Mais d'où vient au juste cet amour des oiseaux ? "Quand vous voyez cet oiseau-là, à partir du moment où vous êtes proche de la nature, et que vous le voyez évoluer : c'est grâcieux, habile, très beau à voir en vol. En 2021, quand j'ai rencontré madame Griffon et monsieur Caruel [les journalistes qui ont réalisé un beau reportage télévisé sur le sujet; ndlr], ce dernier était fou, il disait que c'était génial et qu'il était super content de pouvoir filmer ça. Ce sont vraiment des oiseaux magnifiques." (voir la vidéo ci-dessous) 

Vol inexplicable

"C'est particulier, cet enlèvement d'oiseaux. Ils ont disparu de leurs cages protégées. On a constaté que ça ne pouvait être que des humains qui ont fait ça, et pas des animaux. Les oiseaux étaient protégés, le champ était fauché, les petits grandissaient, bien nourris par les parents... Et ils ont tous disparu d'un coup. On aimerait bien savoir pourquoi : sur ça, je ne peux pas vous répondre. On va essayer d'investiguer, mais on ne trouvera probablement rien."

C'est une première depuis 2007, année où il a commencé à utiliser des cages de protection. Si l'on excepte l'année 2020, sur un autre secteur, où il a retrouvé ses cages saccagées et les oiseaux massacrés.  Même s'il est "de temps en temps" confronté à ces "gens qui viennent tuer les oiseaux - dont je ne vais pas citer la corporation - et qui se disent amoureux de la nature mais qui ne l'aiment pas et tuent ce qu'ils dérangent. Qui sont ignares et ne connaissent pas les oiseaux."

Le cas s'est présenté dans plusieurs régions françaises, notamment en Charente-Maritime. Alain Balthazard s'implique pour que ça n'arrive pas dans le département de la Marne (voir sur la carte ci-dessous).

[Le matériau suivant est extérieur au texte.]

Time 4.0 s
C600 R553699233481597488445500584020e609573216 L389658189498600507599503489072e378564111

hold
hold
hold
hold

Des pertes dites "naturelles" (intempéries, oeuf cassé parent attaqué par un prédateur, etc.) surviennent tous les ans : "ça fait partie du jeu". Mais pas ces disparitions sans traces qui ne laissent aucune piste pour expliquer le vol.

Résultat, adieu les parents "qui n'avaient rien demandé à personne. Avec cette femelle très dévouée, et ce mâle qui devait nous apporter des données scientifiques sur la nidification car il est balisé." Esseulés, perturbés, ils "sont en échec" et ont donc pris leur envol après la disparition de leurs petits, pour ne jamais revenir.

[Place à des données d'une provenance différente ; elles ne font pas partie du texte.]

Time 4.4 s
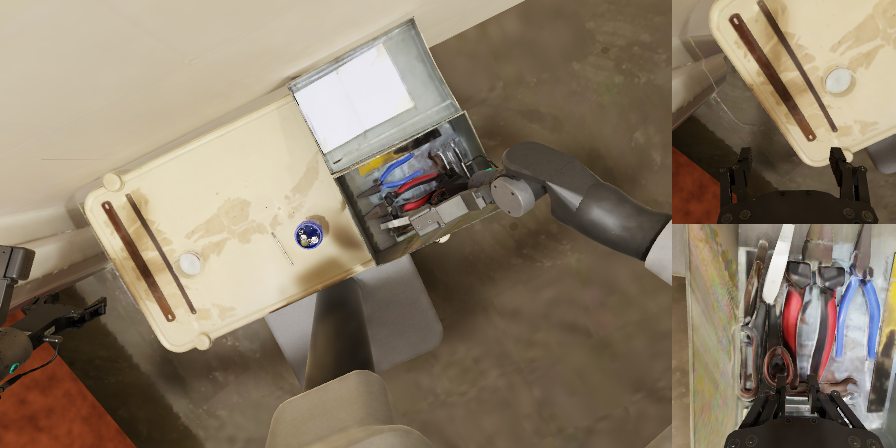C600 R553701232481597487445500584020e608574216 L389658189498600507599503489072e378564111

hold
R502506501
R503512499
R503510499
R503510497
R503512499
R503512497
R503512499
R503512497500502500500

"Il n'y a plus de respect pour rien [...] C'est complètement délirant." Des rondes de surveillance 24 heures sur 24 (très compliquées à mettre en place) pourraient être envisagées comme dans d'autres régions. En attendant, il y a peu d'espoir de retrouver les bébés oiseaux dérobés. Mais leur ami Alain continuera à se battre.